Securing Efficiency: Identity and Agentic Systems for a Smarter Victorian Public Service
Will Harrington, Identity Strategist APJ, SailPoint
- The presentation highlighted the “efficiency gap” the VPS report is trying to close (e.g., $5B in savings over five years) through concrete citizen and workforce friction points—like the multi-site, document-heavy kinder enrolment process and the slow onboarding of VPS staff—where “swivel-chair” admin creates cost, delay, and errors.
- The core argument was that identity governance and lifecycle management is a prerequisite for reform at VPS scale: a central identity, authoritative HR sources, and automated joiner/mover/leaver processes become critical when you’re restructuring hundreds of entities, consolidating boards/committees, and shifting staff across departments—because every move is also a security and access-risk moment.
- Agentic AI was positioned as the next layer that can automate cross-system workflows (for citizens and for staff), but only if it’s secured like a privileged actor: agents need explicit access controls, traceable ownership of service accounts (static or ephemeral), tight data boundaries to prevent leakage/hallucinated cross-domain exposure, and monitoring to reduce Shadow AI—ideally supported by an AI Centre of Excellence setting guardrails without stifling productivity.
Closing Panel Discussion - Governing at the Speed of AI: Ensuring Control, Accountability and Trust
James Fell, Executive Director Information Security and Data Governance, Court Services Victoria
Chantele Kovacevic, Manager, Digital Governance & Risk, Department of Jobs, Skills, Industry and Regions
- AI adoption across government is outpacing governance and oversight: without strong visibility into what tools are in use (especially when vendors introduce AI features by default), “Shadow AI” becomes the practical risk and control challenge.
- The governance response doesn’t need a brand-new framework, but it does need a faster, more adaptive operating model: reuse existing privacy, security, architecture, and risk controls, assess at the use-case level (not repeatedly at the platform level), and avoid creating another layer of tick-box compliance that can’t keep up with the pace of change.

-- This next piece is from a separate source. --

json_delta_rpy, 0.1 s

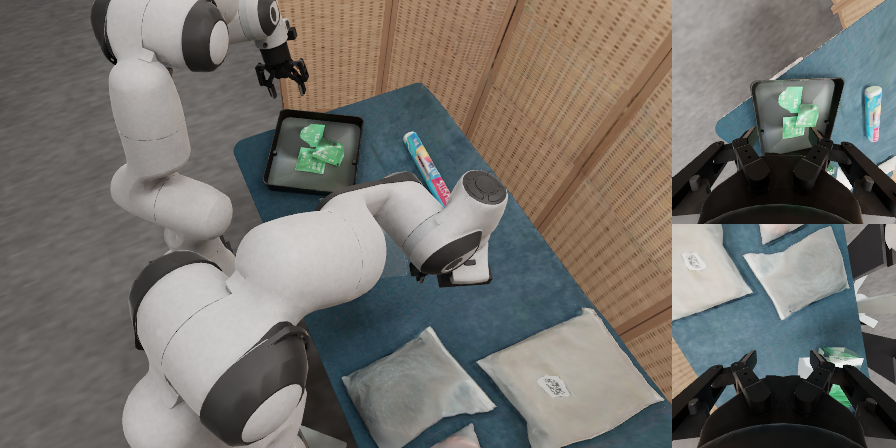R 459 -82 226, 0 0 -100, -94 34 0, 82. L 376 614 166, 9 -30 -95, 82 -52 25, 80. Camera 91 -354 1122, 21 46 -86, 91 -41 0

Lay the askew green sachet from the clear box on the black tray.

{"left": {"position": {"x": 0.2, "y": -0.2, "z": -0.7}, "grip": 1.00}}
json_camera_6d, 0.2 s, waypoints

- A responsible deployment pattern is emerging in high-sensitivity environments: apply a structured assurance framework (plus privacy and information security assessments), restrict risky user behaviours where possible (e.g., limit open-ended prompting), validate outputs using closed-case testing and parallel runs, and keep a human accountable for final decisions—using AI to improve efficiency, quality, and staff wellbeing (including reducing vicarious trauma), rather than automating legal or health decision-making.